Немного забыться ему помогал только мир идей, его мечты. Мысль о локомотиве, работающем на нефти, которая возникла у него во время лившего в тот день дождя, не отпускала его до вечера. После ужина он остался в столовой, обставленной массивной мебелью, и стал нетерпеливо дожидаться, когда служанка закончит ходить взад-вперед, убирая со стола. Наконец она постелила на стол зеленую скатерть с уродливым узором, предохранявшую полировку стола.
Весь сгорбившись, Три-Вэ стал набрасывать эскиз. Он потерял чувство времени, но вскоре в дверях появилась зевающая Юта в ночной рубашке.
— Поздно уже, — с материнской заботой в голосе проговорила она.
После того вечера каждую свободную ночь Три-Вэ сидел за столом с зеленой скатертью, набрасывая на бумаги свои идеи, и рвал один неудачный проект за другим. Он досадовал на себя за недостаток навыков в черчении и механике. Пришлось штудировать книги по этим дисциплинам, которые он брал в публичной библиотеке, расположенной в здании городского муниципалитета. Он набросал сотню проектов, и большинство из них смял и выбросил в помойное ведро. Несколько листочков бумаги он сохранил и запер в нижнем ящике своего стола. Он всегда немного стеснялся своих идей. В январе ему пришла в голову одна из них, очень простая: впрыскивать нефть в топку локомотива.
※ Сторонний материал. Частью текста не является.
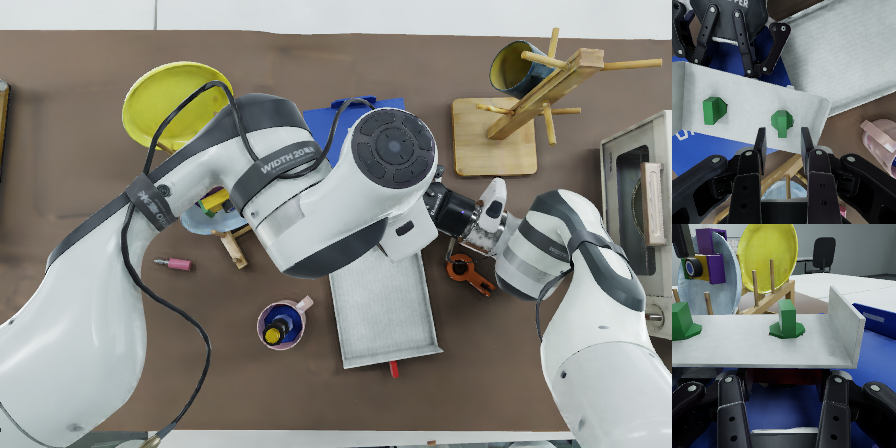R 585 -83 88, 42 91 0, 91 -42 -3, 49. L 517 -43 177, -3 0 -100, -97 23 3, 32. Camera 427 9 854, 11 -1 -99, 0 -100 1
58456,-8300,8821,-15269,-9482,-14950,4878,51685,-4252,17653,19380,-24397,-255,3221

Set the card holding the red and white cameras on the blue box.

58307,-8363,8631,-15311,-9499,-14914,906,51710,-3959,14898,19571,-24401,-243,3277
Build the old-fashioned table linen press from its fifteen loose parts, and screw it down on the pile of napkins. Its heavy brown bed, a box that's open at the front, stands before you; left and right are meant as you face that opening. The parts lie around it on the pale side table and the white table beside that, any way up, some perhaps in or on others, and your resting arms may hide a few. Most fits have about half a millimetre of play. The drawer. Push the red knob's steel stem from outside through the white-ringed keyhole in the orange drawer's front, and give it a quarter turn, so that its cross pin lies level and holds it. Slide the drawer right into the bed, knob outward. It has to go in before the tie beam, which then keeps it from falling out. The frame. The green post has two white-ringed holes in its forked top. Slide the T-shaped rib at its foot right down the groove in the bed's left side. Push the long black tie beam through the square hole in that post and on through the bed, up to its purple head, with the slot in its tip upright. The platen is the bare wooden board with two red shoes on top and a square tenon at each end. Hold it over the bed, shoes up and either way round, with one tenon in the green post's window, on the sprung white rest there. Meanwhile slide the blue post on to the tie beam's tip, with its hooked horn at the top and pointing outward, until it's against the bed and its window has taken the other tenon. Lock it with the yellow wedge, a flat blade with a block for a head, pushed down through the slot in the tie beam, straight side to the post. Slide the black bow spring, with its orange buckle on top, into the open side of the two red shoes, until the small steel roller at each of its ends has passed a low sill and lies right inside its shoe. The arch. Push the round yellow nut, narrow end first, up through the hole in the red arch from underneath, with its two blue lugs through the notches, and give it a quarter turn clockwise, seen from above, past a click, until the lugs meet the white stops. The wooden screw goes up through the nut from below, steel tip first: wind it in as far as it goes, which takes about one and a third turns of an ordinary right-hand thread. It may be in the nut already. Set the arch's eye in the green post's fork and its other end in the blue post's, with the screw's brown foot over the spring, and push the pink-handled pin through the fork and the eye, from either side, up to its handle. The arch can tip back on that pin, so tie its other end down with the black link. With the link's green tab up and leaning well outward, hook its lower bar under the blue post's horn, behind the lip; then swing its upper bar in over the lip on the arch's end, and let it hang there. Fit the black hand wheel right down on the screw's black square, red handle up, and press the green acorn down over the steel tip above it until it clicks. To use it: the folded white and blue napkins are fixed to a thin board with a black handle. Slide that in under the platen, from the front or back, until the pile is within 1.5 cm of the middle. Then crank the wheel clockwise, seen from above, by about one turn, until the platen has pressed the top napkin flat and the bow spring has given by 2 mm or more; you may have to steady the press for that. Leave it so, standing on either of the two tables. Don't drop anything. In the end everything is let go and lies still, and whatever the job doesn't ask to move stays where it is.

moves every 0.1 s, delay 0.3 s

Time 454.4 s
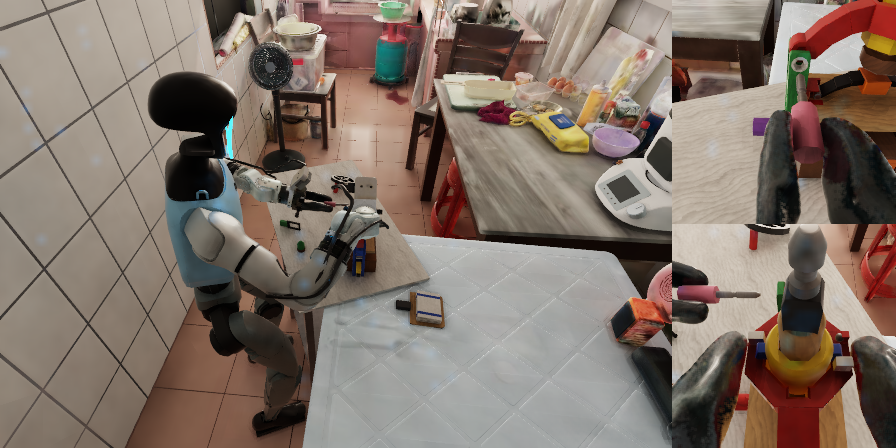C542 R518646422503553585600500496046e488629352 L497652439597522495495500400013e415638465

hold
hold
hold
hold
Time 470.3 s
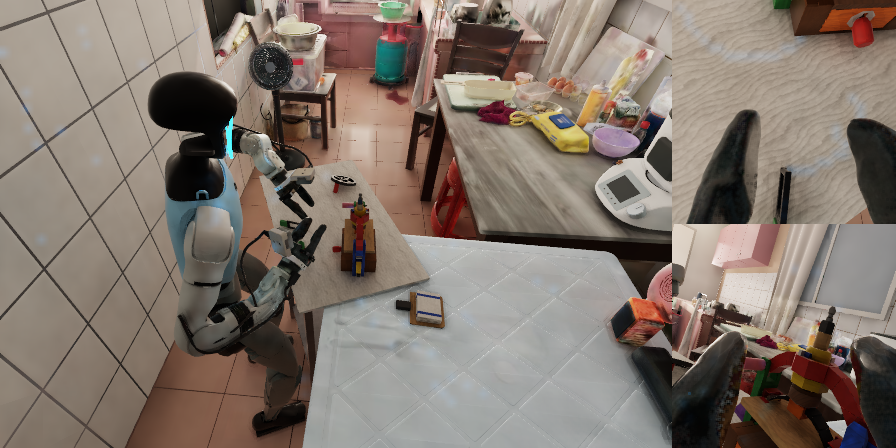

Как только Три-Вэ, приложив максимум умения, подготовил чертежи, он решил показать их Баду. Он мог бы отнести их на участок. Однако вместо этого решил пойти в дом на Банкер-хилл в тот час, когда, как ему было известно, Амелия будет одна.
Глава двенадцатая
Ветер Санта-Ана налетает из пустыни Сонора, словно из зева гигантской печи. Горящий и злой, он метет по каньонам и долинам, высушивая заросли чапараля на холмах и цитрусовые сады, выжигает траву до тех пор, пока не пожелтеет и не высохнет каждая былинка. Небо становится неестественно ясным, синева его нестерпима для глаз, воздух настолько прозрачен, что трудно ориентироваться на расстоянии. Ветер валит деревья, телеграфные и телефонные столбы, сметает черепицу с крыш. Обожженная земля принимает бесформенные очертания, действуя раздражающе на глаза и на нервы.